Thermohaline circulation

The thermohaline circulation, also colloquially global conveyor belt (english ocean conveyor belt ), is an oceanographic term for a combination of ocean currents, which connect four of the five oceans together and unite it to a cycle of global proportions.

The drive for this extensive mass and heat exchange is thermohaline nature. This means: It is caused by temperature and salt concentration differences within the oceans, both of which are responsible for the different density of water. The temperature difference is caused in turn by the width function of the degree of sunlight.

History

In the early 1970s it was the first time possible to evaluate oceanographic data of the whole earth. This synopsis was the networking of wind and density driven currents and it has been postulated that the well-known Gulf Stream is only a partial flow of a global circulation. Based on a mechanical conveyor belt this globe for seamless flow was called the " large marine conveyor belt " or simply " global conveyor belt " or in scientific parlance as " global thermohaline circulation ."

Circulation patterns

The circulation currents occur either at the surface and in depth. The cold water moves in a depth of 1.5 bis 3.0 km mostly parallel to the continental slope on the western side of the ocean basins, caused by the Earth's rotation. Here are transported per second from 10 to 40 million cubic meters of water.

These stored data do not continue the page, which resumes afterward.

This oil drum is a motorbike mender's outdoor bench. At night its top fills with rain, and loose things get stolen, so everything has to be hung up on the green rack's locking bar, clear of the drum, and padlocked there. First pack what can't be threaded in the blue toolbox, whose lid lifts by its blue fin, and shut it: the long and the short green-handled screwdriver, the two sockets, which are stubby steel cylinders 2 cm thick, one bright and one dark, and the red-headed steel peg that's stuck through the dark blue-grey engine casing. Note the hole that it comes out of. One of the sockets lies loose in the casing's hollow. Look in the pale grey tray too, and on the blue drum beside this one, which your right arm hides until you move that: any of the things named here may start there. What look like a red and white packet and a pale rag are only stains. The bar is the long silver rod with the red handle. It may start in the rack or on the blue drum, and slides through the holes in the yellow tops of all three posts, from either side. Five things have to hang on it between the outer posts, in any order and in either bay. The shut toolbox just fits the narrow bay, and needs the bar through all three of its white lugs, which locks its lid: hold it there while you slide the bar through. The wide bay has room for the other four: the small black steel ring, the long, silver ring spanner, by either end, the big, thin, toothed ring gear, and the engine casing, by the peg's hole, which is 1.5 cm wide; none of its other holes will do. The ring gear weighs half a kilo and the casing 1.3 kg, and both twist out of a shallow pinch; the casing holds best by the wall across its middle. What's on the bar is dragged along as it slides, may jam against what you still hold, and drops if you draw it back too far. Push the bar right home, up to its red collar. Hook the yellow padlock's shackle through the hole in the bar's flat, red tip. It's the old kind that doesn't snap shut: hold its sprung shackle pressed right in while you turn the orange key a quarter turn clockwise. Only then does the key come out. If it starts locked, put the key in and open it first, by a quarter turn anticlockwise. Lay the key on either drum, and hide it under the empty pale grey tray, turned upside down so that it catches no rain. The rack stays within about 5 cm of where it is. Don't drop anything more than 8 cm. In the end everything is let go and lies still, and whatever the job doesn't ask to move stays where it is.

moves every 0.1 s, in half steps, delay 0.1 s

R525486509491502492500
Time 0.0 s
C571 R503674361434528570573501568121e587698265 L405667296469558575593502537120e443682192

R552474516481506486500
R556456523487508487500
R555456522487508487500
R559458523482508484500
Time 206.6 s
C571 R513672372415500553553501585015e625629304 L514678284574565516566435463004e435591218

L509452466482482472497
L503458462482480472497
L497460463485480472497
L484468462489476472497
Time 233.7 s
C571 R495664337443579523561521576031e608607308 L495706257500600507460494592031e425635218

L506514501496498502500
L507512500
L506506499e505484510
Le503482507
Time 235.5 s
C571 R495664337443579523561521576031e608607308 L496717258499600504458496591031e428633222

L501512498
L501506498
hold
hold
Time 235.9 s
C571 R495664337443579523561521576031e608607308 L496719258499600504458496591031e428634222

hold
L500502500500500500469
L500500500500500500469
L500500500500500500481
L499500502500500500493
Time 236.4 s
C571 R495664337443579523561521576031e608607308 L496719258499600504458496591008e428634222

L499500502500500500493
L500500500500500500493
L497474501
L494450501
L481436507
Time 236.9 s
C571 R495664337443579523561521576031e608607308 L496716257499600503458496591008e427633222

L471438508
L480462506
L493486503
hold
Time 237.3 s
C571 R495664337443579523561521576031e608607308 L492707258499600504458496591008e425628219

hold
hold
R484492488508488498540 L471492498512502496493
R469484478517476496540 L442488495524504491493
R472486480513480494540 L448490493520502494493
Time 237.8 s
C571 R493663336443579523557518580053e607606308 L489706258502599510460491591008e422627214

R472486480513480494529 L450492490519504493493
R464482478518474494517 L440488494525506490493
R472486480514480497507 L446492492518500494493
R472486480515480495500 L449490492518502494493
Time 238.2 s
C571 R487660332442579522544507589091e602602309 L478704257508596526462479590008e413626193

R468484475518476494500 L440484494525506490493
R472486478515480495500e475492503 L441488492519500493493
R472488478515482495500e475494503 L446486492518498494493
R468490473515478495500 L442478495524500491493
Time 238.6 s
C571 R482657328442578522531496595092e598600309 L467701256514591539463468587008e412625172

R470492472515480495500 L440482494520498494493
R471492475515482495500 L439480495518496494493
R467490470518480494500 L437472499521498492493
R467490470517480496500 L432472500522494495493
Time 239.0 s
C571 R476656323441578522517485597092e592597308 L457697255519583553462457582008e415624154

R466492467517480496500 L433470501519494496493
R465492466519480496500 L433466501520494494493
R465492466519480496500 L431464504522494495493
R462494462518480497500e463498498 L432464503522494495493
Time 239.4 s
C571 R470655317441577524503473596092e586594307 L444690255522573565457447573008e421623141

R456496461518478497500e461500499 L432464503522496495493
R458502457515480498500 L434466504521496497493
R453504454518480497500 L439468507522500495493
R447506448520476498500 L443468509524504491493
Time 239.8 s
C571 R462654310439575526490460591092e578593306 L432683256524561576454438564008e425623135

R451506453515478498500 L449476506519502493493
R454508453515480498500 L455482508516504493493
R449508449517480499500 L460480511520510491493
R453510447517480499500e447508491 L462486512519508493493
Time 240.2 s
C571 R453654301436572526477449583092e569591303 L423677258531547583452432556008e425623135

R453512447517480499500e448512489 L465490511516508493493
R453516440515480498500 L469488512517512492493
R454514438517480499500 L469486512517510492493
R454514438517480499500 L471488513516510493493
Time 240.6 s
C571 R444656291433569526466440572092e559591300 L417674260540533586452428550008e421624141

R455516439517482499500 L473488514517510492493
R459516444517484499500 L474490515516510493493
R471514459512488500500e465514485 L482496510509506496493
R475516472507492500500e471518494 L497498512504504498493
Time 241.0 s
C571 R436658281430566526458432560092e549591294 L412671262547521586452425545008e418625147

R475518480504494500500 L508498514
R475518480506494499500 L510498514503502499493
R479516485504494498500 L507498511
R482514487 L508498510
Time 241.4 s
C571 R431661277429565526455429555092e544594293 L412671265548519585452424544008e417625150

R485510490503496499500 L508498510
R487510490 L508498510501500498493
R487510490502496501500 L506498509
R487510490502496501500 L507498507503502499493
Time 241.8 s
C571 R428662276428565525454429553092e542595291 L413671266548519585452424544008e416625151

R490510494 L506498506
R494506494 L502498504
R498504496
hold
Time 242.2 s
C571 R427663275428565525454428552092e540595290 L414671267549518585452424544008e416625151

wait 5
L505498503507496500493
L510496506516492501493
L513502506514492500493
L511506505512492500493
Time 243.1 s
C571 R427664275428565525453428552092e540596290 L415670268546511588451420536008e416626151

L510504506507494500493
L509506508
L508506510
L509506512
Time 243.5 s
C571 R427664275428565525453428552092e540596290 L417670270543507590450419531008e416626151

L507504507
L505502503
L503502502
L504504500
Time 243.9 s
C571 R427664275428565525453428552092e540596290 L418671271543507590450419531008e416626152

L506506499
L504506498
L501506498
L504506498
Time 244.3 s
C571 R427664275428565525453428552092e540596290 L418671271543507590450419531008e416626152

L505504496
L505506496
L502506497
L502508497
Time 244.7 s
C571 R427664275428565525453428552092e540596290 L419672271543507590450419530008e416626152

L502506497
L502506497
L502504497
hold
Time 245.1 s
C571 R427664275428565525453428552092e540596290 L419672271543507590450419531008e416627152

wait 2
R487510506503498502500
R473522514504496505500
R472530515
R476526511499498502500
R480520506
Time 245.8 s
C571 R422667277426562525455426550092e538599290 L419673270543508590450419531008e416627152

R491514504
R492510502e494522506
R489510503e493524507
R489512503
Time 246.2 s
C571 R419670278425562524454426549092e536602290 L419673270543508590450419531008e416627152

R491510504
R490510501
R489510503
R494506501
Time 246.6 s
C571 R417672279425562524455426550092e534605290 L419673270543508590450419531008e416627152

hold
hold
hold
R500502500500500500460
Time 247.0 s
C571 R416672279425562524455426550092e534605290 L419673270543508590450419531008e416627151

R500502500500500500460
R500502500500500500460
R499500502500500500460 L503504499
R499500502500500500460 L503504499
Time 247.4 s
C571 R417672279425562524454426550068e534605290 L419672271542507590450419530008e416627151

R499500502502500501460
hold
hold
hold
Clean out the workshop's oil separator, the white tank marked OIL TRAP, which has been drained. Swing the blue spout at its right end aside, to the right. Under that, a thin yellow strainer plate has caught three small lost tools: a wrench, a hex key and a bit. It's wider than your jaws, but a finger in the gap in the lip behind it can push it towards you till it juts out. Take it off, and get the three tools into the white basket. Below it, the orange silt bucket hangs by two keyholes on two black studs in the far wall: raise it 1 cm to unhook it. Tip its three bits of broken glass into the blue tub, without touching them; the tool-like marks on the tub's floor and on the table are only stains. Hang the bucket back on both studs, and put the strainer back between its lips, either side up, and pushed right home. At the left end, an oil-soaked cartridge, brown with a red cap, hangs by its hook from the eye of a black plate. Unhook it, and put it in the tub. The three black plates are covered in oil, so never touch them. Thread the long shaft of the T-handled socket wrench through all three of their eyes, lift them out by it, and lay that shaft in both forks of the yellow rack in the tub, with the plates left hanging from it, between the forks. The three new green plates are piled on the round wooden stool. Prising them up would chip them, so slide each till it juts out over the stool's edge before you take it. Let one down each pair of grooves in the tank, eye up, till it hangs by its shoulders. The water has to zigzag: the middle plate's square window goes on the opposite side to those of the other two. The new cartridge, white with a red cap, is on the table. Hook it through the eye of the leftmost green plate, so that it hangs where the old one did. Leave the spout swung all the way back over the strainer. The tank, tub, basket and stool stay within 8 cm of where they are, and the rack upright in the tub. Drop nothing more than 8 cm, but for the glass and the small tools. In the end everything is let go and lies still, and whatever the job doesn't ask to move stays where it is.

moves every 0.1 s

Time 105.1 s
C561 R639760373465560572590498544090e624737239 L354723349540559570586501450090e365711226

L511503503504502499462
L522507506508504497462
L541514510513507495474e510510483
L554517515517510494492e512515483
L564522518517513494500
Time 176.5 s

The global heat transfer tape is initiated mainly by the fall in the winter and cold salty sea water in the North Atlantic at 1-4 km depth, which is why these regions of the global circuit, they are suitable to consider the circulation pattern from here. The decrease is caused by cooling and an increase in the salt content due to evaporation. At or near the seabed, the Deep Water (North Atlantic Deep Water ) flows as cold deep flow to the exit of the South Atlantic and is then transported into the Indian Ocean and the Pacific Ocean to the Circumpolar Current. The Circumpolar Current of the Southern Ocean flows around the globe and mixed water masses of the three adjacent oceans and is probably the place where most of the cold water rises and is heated by wind-driven mixing. From there, the modified by mixing water masses move back to the surface ( surface water, Pacific) or in a few hundred feet below this ( intermediate water, the Indian Ocean ). The water heats up in the sequence, especially in the equatorial regions and is as warm surface flow initially to Indonesia over, hereinafter around the southern tip of Africa around the Gulf region of Central America, and finally as the Gulf Stream in the North Atlantic, where it drops again and the cycle closes it.

In addition to purely thermohaline effects play the distribution of the continents, the Coriolis force ( thus the flows occur mainly on the West Coast on ) and the wind-induced effect of the corkscrew flow is an issue. Together, these lead to a very complex regional training of different ocean currents, for example in the form of large eddies on the southeast coast of South America (see below). A small portion of this flow also water masses from the Arctic Ocean into the Atlantic, so this also requires the global conveyor belt has part. Since many of these factors on the local intensity of solar radiation depend on these ocean currents can learn over the year also different forms, such as in the Indian Ocean due to the monsoon. Significant effects are in this case upwelling and down- welling.

Due to the long-term effects of continental drift to the land-sea distribution and the main currents are variable with time. As a comparatively short-term factor, due to the melting of the polar ice caps, a more or less strong weakening of the North Atlantic Current is considered possible. For this purpose, it is also examples in the climate history find.

Deep boundary currents

A further contribution to global sea-water circulation represent the deep boundary currents dar. This refers to offshore deep-water eddy, as arise, for example, off the coast of Brazil in the Brazil Current ( the so-called Brazil Current rings). These vortices occur temporally and spatially periodic, ie, a situation called a vortex street. A detailed explanation of this discovered in 2004 phenomenon is still out, however, according to computer models of the Brazil current decays at the level of the Brazilian city of Recife because of there receding coast and thus reduces friction in a turbulent flow, compare eddy ( fluid mechanics ).